Examples¶

Q-Learning¶

import random

import numpy as np

from smartstart.algorithms.qlearning import QLearning
from smartstart.environments.gridworld import GridWorld
from smartstart.environments.gridworldvisualizer import GridWorldVisualizer
from smartstart.utilities.plot import plot_summary, show_plot, \
    mean_reward_episode, steps_episode

# Reset the seed for random number generation
random.seed()
np.random.seed()

# Create environment and visualizer
grid_world = GridWorld.generate(GridWorld.EASY)
visualizer = GridWorldVisualizer(grid_world)
visualizer.add_visualizer(GridWorldVisualizer.LIVE_AGENT,
                          GridWorldVisualizer.CONSOLE,
                          GridWorldVisualizer.VALUE_FUNCTION,
                          GridWorldVisualizer.DENSITY)

# Initialize agent, see class for available parameters
agent = QLearning(grid_world,
                  alpha=0.1,
                  epsilon=0.05,
                  num_episodes=500,
                  max_steps=1000,
                  exploration=QLearning.E_GREEDY)

# Train the agent, summary contains training data
summary = agent.train(render=True,
                      render_episode=False,
                      print_results=True)

# Plot results
plot_summary(summary, mean_reward_episode, ma_window=5,
             title="Easy GridWorld Q-Learning Average Reward per Episode")
plot_summary(summary, steps_episode, ma_window=5,
             title="Easy GridWorld Q-Learning Steps per Episode")
show_plot()

SmartStart¶

import random

import numpy as np

from smartstart.algorithms.qlearning import QLearning
from smartstart.smartexploration.smartexploration import generate_smartstart_object
from smartstart.environments.gridworld import GridWorld
from smartstart.environments.gridworldvisualizer import GridWorldVisualizer
from smartstart.utilities.plot import plot_summary, show_plot, \
    mean_reward_episode, steps_episode

# Reset the seed for random number generation
random.seed()
np.random.seed()

# Create environment and visualizer
grid_world = GridWorld.generate(GridWorld.EASY)
visualizer = GridWorldVisualizer(grid_world)
visualizer.add_visualizer(GridWorldVisualizer.LIVE_AGENT,
                          GridWorldVisualizer.CONSOLE,
                          GridWorldVisualizer.VALUE_FUNCTION,
                          GridWorldVisualizer.DENSITY)

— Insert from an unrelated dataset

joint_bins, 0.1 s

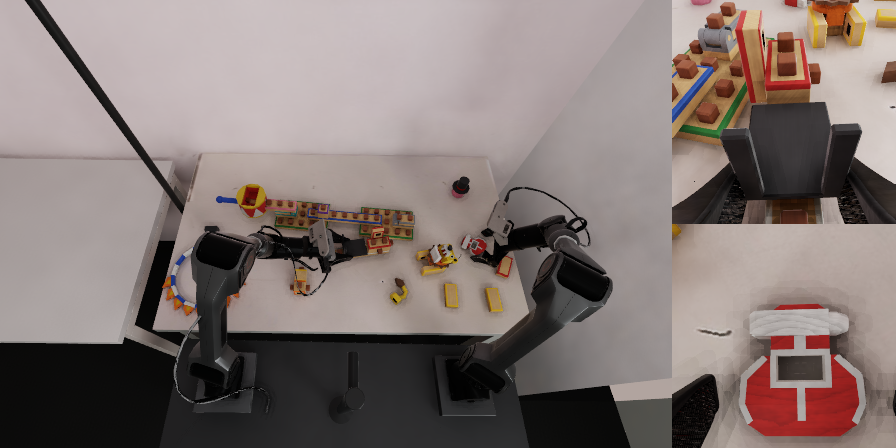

# Initialize agent, see class for available parameters
agent = generate_smartstart_object(QLearning,
                                   env=grid_world,
                                   alpha=0.1,
                                   epsilon=0.05,
                                   num_episodes=500,
                                   max_steps=1000,
                                   exploration=QLearning.E_GREEDY)

# Train the agent, summary contains training data
summary = agent.train(render=True,
                      render_episode=False,
                      print_results=True)

# Plot results
plot_summary(summary, mean_reward_episode, ma_window=5,
             title="Easy GridWorld Q-Learning Average Reward per Episode")
plot_summary(summary, steps_episode, ma_window=5,
             title="Easy GridWorld Q-Learning Steps per Episode")
show_plot()

Experimenter¶

import random

import numpy as np

from smartstart.algorithms.qlearning import QLearning
from smartstart.smartexploration.smartexploration import generate_smartstart_object
from smartstart.environments.gridworld import GridWorld
from smartstart.utilities.experimenter import run_experiment
from smartstart.utilities.utilities import get_data_directory

# Get the path to the data folder in the same directory as this file.
# If the folder does not exists it will be created
summary_dir = get_data_directory(__file__)


# Define the task function for the experiment
def task(params):
    # Reset the seed for random number generation
    random.seed()
    np.random.seed()

    # Create environment
    env = GridWorld.generate(GridWorld.MEDIUM)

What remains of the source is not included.